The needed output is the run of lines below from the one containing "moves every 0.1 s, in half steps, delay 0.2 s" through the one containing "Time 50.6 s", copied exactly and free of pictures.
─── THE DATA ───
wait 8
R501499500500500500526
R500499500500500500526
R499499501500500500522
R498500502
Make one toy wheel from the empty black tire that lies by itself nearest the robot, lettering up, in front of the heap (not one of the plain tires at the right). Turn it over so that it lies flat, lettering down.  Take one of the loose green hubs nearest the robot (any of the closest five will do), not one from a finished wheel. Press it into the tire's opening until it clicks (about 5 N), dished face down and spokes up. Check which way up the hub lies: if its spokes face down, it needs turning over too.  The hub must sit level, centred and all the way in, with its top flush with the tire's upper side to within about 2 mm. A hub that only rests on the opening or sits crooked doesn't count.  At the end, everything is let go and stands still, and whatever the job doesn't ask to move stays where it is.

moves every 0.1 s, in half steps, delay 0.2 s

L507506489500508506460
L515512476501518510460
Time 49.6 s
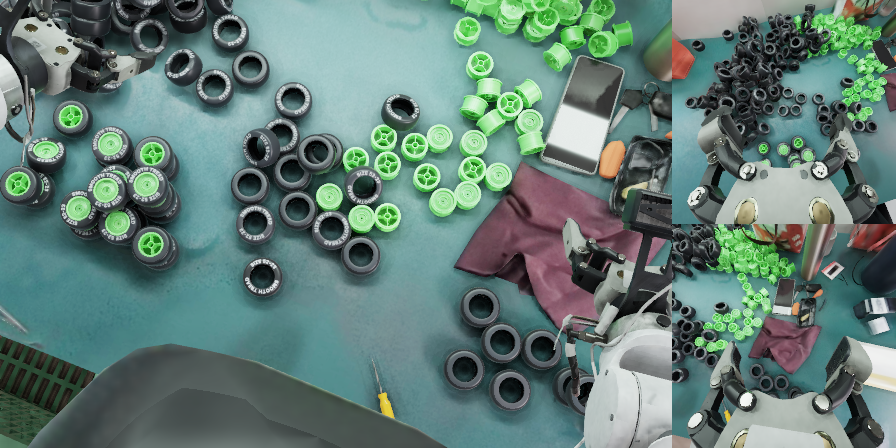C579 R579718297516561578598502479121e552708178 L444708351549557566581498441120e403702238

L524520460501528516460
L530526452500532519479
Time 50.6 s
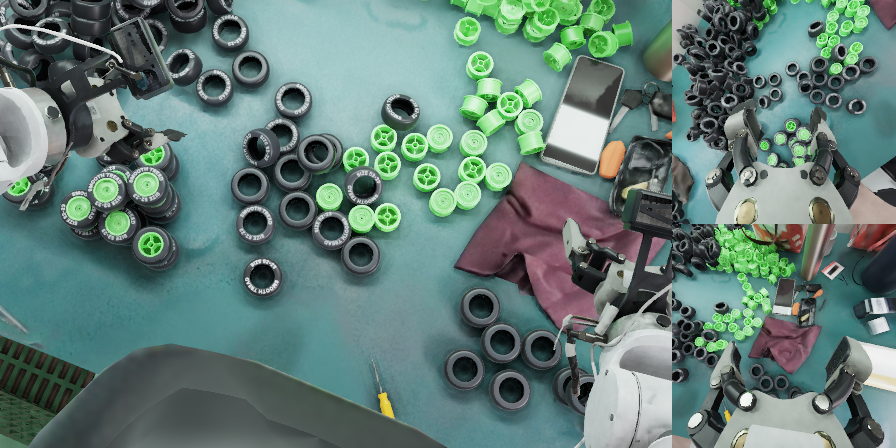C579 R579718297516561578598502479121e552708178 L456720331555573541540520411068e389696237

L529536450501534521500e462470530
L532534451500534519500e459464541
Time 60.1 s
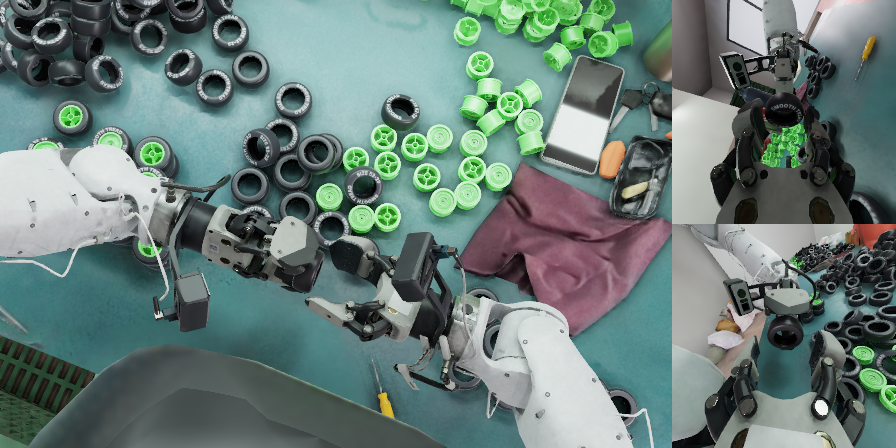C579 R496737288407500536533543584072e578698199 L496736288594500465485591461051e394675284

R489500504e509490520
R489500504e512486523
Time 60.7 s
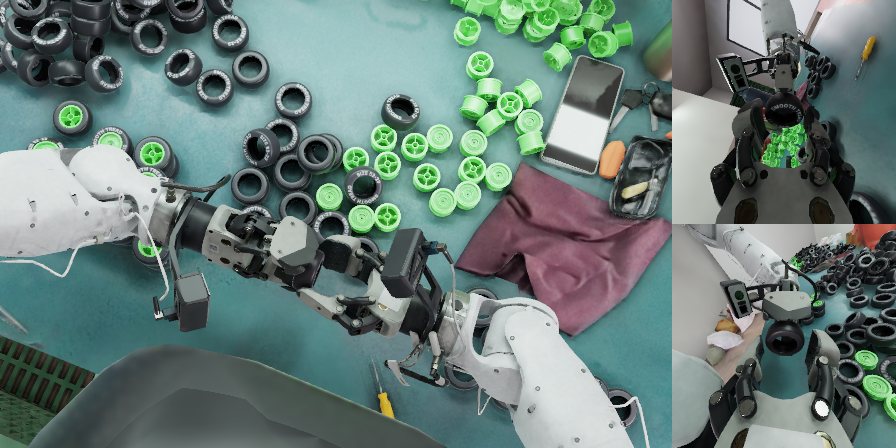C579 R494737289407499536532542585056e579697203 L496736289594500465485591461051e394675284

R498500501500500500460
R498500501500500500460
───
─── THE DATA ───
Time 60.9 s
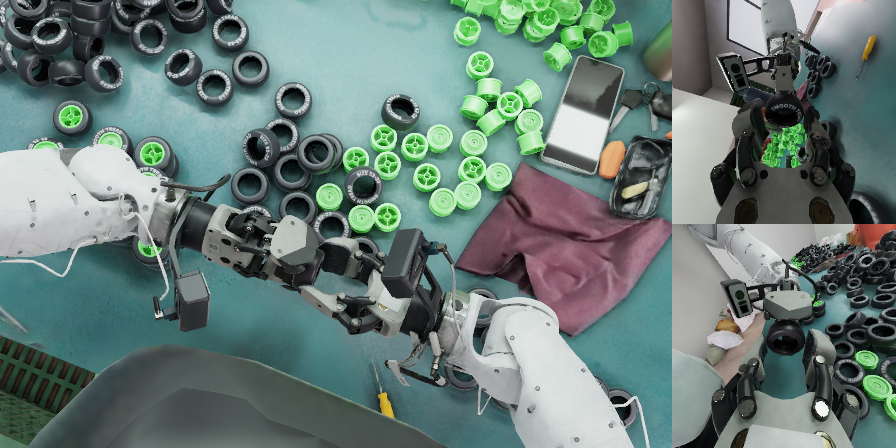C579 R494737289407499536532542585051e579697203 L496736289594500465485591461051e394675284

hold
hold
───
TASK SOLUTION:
moves every 0.1 s, in half steps, delay 0.2 s

L507506489500508506460
L515512476501518510460
Time 49.6 s
C579 R579718297516561578598502479121e552708178 L444708351549557566581498441120e403702238

L524520460501528516460
L530526452500532519479
Time 50.6 s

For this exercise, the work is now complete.